Are meat and milk from cloned cattle safe?

14 Aug, 2010
 None    Politics

Yes, according to the Raelian Movement.


Yes, according to the Raelian Movement.

“Any other answer is a load of cloned bull,” said Dr. Marcus Wenner, who is also a Raelian bishop. “Two years ago a farmer bought two bulls produced from a cloned cow in good faith and now everyone is in uproar,” he said. “People are now clamoring to eradicate any of those bulls’ genes from the food chain. The British public should be ashamed for its outright ignorance!”

But Wenner said there should be even more shame on the part of the authorities for miseducating the malleable public.

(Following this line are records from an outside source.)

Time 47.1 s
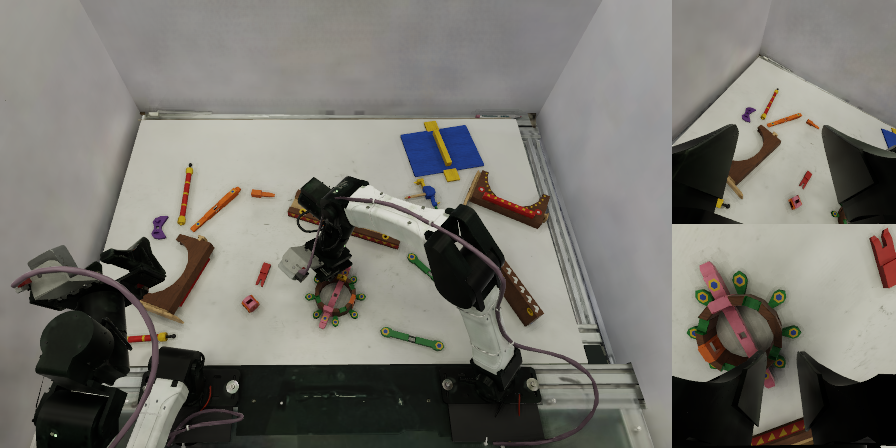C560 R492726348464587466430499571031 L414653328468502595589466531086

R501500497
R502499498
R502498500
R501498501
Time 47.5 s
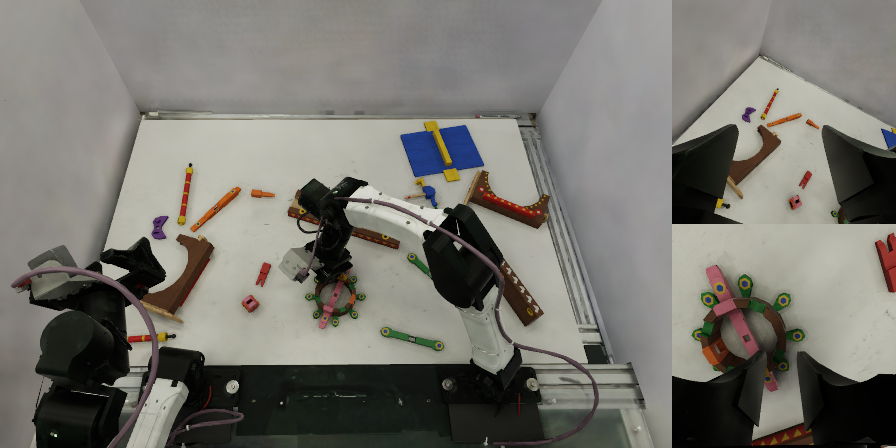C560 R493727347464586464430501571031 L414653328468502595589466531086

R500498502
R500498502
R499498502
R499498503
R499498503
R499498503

“Let’s get this straight; cloning simply copies living organisms,” he explained. “That means if the original was good to eat, then the clone and its descendants will also be good to eat. A protein is a protein, and the very fact that the animal is alive should be a clue for the more alert among us that there is no poison in it!”

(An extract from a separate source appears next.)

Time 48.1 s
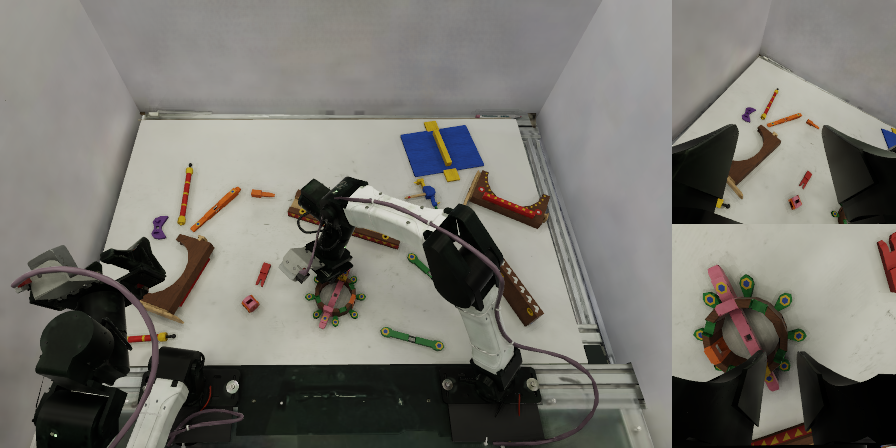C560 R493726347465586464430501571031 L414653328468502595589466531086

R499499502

In fact, Wenner commented, just as genetically modified organisms (GMOs) represent the only hope of a sustainable food source for everyone over the next century, so will cloned food be essential to equitably feed the world’s exploding population.

“For example, cloning is the quickest and cheapest way to provide a breeding chicken that can survives jungle conditions, fight local illnesses, scavenge food by itself, grow plump and large quickly, and not run too fast,” he said. “That will allow grandmothers in central Africa to set up a self-sustaining food source. Thanks to cloning, they will be able to bring protein to their malnourished grandchildren. And they will also be able to barter for other essentials and ensure a stable economy in the villages instead of flocking to the cities, where life is even worse.”

So why the confusion around the GMO issue?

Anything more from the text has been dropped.